This is the true story of my long and painful transition from burnout corporate employee to freelancer and globe trotting digital nomad & lifestyle entrepreneur.
Grab a snack, kids, it's a long one.
I started my corporate career in what you might describe as a “dream job.” I worked for a global sportswear company doing fun & creative work, with people I loved.
It was amazing.
And then, slowly, it wasn’t.
It became a nightmare. I was working sixty to eighty hours a week. I’d come home most days to microwave a meal, binge Netflix, and drink or cry (or both!) myself to sleep.
I knew there was more to life, but I didn’t have the energy for it.
I kept thinking something would change.
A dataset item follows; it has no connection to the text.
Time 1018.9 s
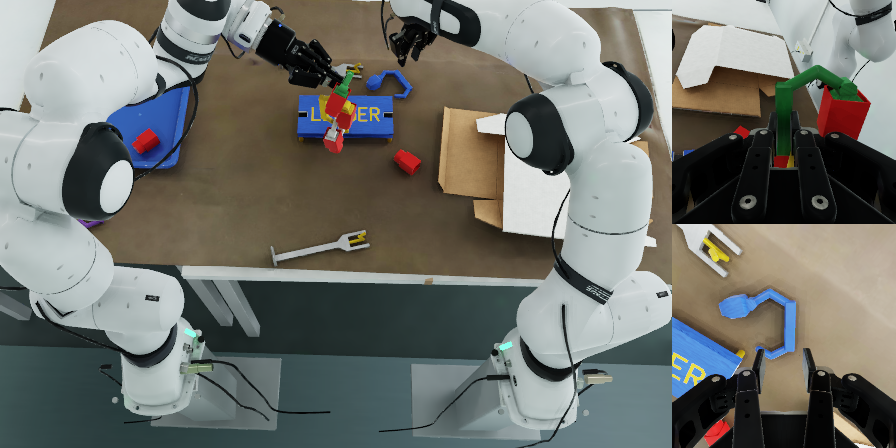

The new CEO would fix things, a different project would help… but it never did.
I found myself bitter and angry most of the time, which isn’t who I am at my core.
I realized I was responsible for changing my life – only me – and it was a choice to continue to suffer in a job I hated, waiting for my circumstances to change.
I quit that job without a plan in 2008.
I didn’t have savings, or know what was coming next.
I don’t come from money, had a lot of student debt and no safety net.
But I knew if I stayed in that job, I would end up killing myself in some manner or another.
I took piecemeal work to survive, and a series of corporate jobs that weren’t ideal but paid the bills and padded the resume.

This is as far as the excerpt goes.